In December 1917 the first prototype, the FCM 1A, was ready to be shown to an investigating commission. Mouret had been replaced as head of the commission by Estienne, whose good friend General Philippe Pétain, the new High Commander of the French Army, asked him to use his position to end the project. Estienne told Pétain that this was ill-advised while the public was questioning why these heavy tanks had not been produced. Besides, the allies (specifically the British and the US) would only consent to give France 700 of the new Mark VIII Liberty design if France had made at least a token effort to produce its own heavy tanks. Thus the French authorities had to delay the project while outwardly endorsing it. Estienne had already set this course by choosing the heaviest version, the "C", for production, requiring a completely new prototype, causing a considerable delay. Then Pétain demanded unreasonably high production numbers, thus delaying planning and initiating a political row.

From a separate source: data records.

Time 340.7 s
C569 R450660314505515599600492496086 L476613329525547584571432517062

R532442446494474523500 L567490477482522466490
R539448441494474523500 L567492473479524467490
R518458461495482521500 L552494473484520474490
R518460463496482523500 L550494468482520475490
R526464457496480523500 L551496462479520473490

Pétain asked for 300 heavy tanks to be ready by March 1919, causing a quarrel to erupt between Clemenceau, who was both Prime-Minister and Minister of War, and Louis Loucheur, the Minister of Armament, who felt it was impossible to provide the labour and steel required. Meanwhile, Estienne and Pétain complicated the issue with further demands. Pétain asked for special pontoons, and Estienne demanded battering rams and electronic mine detectors to be fixed. When the war ended, not a single tank had been built.

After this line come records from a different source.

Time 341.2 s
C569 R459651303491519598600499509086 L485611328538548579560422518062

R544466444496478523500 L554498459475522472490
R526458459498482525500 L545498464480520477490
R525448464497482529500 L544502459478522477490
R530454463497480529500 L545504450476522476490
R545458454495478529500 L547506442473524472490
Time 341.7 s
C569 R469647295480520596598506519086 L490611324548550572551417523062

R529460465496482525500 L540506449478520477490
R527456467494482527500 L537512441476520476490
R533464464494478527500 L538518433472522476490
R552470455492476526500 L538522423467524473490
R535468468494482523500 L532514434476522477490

At first, the production order for the Char 2C was cancelled. Despite the end of hostilities, however, strong political pressure to adopt new heavy tank projects remained, as there was now a considerable surplus capacity in the heavy industry. To stop this, the Direction de l’Artillerie d’Assaut on instigation of Estienne decided in April 1919 to procure ten Char 2Cs after all, and use this as an argument to reject any other projects. This wasn't completely successful; as late as 1920 it was proposed to the Section Technique des Appareils de Combat to build a 600-ton tank with 250 mm armour. At FCM Jammy and Savatier finished the Char 2C prototype, the other nine tanks being built almost simultaneously; all ten were delivered in 1921 and modified by the factory until 1923. They would be the last French tanks to be produced for the home market till the Char D1 pre-series of 1931.